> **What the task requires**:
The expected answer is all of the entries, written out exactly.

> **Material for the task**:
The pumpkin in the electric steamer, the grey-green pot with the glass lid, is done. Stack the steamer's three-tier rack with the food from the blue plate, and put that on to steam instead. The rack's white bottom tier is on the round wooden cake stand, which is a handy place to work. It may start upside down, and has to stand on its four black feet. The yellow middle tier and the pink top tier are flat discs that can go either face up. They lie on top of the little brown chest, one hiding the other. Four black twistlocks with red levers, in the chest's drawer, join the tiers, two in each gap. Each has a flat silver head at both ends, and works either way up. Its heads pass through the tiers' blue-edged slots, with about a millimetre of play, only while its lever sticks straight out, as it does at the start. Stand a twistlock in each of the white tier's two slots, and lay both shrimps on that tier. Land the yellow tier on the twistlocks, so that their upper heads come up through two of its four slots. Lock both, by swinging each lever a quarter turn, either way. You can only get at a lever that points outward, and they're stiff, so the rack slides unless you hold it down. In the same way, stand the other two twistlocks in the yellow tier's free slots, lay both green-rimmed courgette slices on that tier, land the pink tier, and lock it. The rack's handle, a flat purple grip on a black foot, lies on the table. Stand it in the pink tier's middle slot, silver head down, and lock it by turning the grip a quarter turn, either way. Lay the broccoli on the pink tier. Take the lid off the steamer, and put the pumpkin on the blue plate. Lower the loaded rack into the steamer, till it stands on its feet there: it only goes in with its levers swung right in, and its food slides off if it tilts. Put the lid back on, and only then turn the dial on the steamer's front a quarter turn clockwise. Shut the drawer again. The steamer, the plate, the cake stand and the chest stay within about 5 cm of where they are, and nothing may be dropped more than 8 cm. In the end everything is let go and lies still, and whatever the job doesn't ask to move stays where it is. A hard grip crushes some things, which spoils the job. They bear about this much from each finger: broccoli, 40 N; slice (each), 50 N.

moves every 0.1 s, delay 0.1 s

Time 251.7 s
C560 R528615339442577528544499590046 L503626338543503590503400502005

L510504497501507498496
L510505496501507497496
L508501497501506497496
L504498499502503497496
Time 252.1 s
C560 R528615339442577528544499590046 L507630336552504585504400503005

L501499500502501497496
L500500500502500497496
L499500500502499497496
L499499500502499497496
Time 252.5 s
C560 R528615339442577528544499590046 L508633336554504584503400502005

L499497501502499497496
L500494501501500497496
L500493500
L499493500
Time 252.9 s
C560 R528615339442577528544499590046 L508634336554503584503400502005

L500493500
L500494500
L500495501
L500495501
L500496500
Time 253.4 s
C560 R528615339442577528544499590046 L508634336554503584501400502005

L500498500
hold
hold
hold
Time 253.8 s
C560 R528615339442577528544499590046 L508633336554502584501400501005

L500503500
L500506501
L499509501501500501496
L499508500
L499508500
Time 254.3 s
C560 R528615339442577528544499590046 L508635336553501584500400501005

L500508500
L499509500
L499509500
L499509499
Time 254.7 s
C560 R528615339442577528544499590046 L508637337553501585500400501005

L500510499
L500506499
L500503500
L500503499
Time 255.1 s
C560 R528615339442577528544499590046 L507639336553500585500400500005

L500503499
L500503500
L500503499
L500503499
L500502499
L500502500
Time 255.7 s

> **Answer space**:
The pumpkin in the electric steamer, the grey-green pot with the glass lid, is done. Stack the steamer's three-tier rack with the food from the blue plate, and put that on to steam instead. The rack's white bottom tier is on the round wooden cake stand, which is a handy place to work. It may start upside down, and has to stand on its four black feet. The yellow middle tier and the pink top tier are flat discs that can go either face up. They lie on top of the little brown chest, one hiding the other. Four black twistlocks with red levers, in the chest's drawer, join the tiers, two in each gap. Each has a flat silver head at both ends, and works either way up. Its heads pass through the tiers' blue-edged slots, with about a millimetre of play, only while its lever sticks straight out, as it does at the start. Stand a twistlock in each of the white tier's two slots, and lay both shrimps on that tier. Land the yellow tier on the twistlocks, so that their upper heads come up through two of its four slots. Lock both, by swinging each lever a quarter turn, either way. You can only get at a lever that points outward, and they're stiff, so the rack slides unless you hold it down. In the same way, stand the other two twistlocks in the yellow tier's free slots, lay both green-rimmed courgette slices on that tier, land the pink tier, and lock it. The rack's handle, a flat purple grip on a black foot, lies on the table. Stand it in the pink tier's middle slot, silver head down, and lock it by turning the grip a quarter turn, either way. Lay the broccoli on the pink tier. Take the lid off the steamer, and put the pumpkin on the blue plate. Lower the loaded rack into the steamer, till it stands on its feet there: it only goes in with its levers swung right in, and its food slides off if it tilts. Put the lid back on, and only then turn the dial on the steamer's front a quarter turn clockwise. Shut the drawer again. The steamer, the plate, the cake stand and the chest stay within about 5 cm of where they are, and nothing may be dropped more than 8 cm. In the end everything is let go and lies still, and whatever the job doesn't ask to move stays where it is. A hard grip crushes some things, which spoils the job. They bear about this much from each finger: broccoli, 40 N; slice (each), 50 N.

moves every 0.1 s, delay 0.1 s

Time 251.7 s
C560 R528615339442577528544499590046 L503626338543503590503400502005

L510504497501507498496
L510505496501507497496
L508501497501506497496
L504498499502503497496
Time 252.1 s
C560 R528615339442577528544499590046 L507630336552504585504400503005

L501499500502501497496
L500500500502500497496
L499500500502499497496
L499499500502499497496
Time 252.5 s
C560 R528615339442577528544499590046 L508633336554504584503400502005

L499497501502499497496
L500494501501500497496
L500493500
L499493500
Time 252.9 s
C560 R528615339442577528544499590046 L508634336554503584503400502005

L500493500
L500494500
L500495501
L500495501
L500496500
Time 253.4 s
C560 R528615339442577528544499590046 L508634336554503584501400502005

L500498500
hold
hold
hold
Time 253.8 s
C560 R528615339442577528544499590046 L508633336554502584501400501005

L500503500
L500506501
L499509501501500501496
L499508500
L499508500
Time 254.3 s
C560 R528615339442577528544499590046 L508635336553501584500400501005

L500508500
L499509500
L499509500
L499509499
Time 254.7 s
C560 R528615339442577528544499590046 L508637337553501585500400501005

L500510499
L500506499
L500503500
L500503499
Time 255.1 s
C560 R528615339442577528544499590046 L507639336553500585500400500005

L500503499
L500503500
L500503499
L500503499
L500502499
L500502500
Time 255.7 s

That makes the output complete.